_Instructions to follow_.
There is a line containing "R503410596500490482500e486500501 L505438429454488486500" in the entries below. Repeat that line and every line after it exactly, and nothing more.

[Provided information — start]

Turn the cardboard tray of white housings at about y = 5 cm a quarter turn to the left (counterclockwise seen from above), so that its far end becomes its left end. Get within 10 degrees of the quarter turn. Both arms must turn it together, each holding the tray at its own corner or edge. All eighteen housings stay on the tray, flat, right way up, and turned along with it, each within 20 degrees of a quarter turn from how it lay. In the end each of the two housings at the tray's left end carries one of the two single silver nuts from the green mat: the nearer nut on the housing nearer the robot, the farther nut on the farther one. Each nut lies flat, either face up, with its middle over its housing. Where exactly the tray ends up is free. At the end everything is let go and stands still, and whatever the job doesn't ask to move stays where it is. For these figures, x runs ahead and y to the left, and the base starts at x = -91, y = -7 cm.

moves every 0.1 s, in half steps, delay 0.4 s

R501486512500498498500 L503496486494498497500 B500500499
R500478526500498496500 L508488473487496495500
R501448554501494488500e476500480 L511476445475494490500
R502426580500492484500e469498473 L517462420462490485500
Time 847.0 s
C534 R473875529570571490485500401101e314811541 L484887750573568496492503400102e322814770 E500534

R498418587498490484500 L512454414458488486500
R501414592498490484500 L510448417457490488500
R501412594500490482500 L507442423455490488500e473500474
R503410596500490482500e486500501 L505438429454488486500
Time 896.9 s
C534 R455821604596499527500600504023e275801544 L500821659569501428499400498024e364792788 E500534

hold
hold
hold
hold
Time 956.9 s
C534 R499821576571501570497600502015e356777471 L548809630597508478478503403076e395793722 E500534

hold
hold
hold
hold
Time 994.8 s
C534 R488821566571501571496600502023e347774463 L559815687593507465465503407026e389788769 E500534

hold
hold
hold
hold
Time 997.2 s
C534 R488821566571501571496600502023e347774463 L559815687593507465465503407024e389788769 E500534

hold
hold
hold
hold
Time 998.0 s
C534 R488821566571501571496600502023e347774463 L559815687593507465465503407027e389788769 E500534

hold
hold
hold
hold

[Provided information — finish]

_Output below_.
R503410596500490482500e486500501 L505438429454488486500
Time 896.9 s
C534 R455821604596499527500600504023e275801544 L500821659569501428499400498024e364792788 E500534

hold
hold
hold
hold
Time 956.9 s
C534 R499821576571501570497600502015e356777471 L548809630597508478478503403076e395793722 E500534

hold
hold
hold
hold
Time 994.8 s
C534 R488821566571501571496600502023e347774463 L559815687593507465465503407026e389788769 E500534

hold
hold
hold
hold
Time 997.2 s
C534 R488821566571501571496600502023e347774463 L559815687593507465465503407024e389788769 E500534

hold
hold
hold
hold
Time 998.0 s
C534 R488821566571501571496600502023e347774463 L559815687593507465465503407027e389788769 E500534

hold
hold
hold
hold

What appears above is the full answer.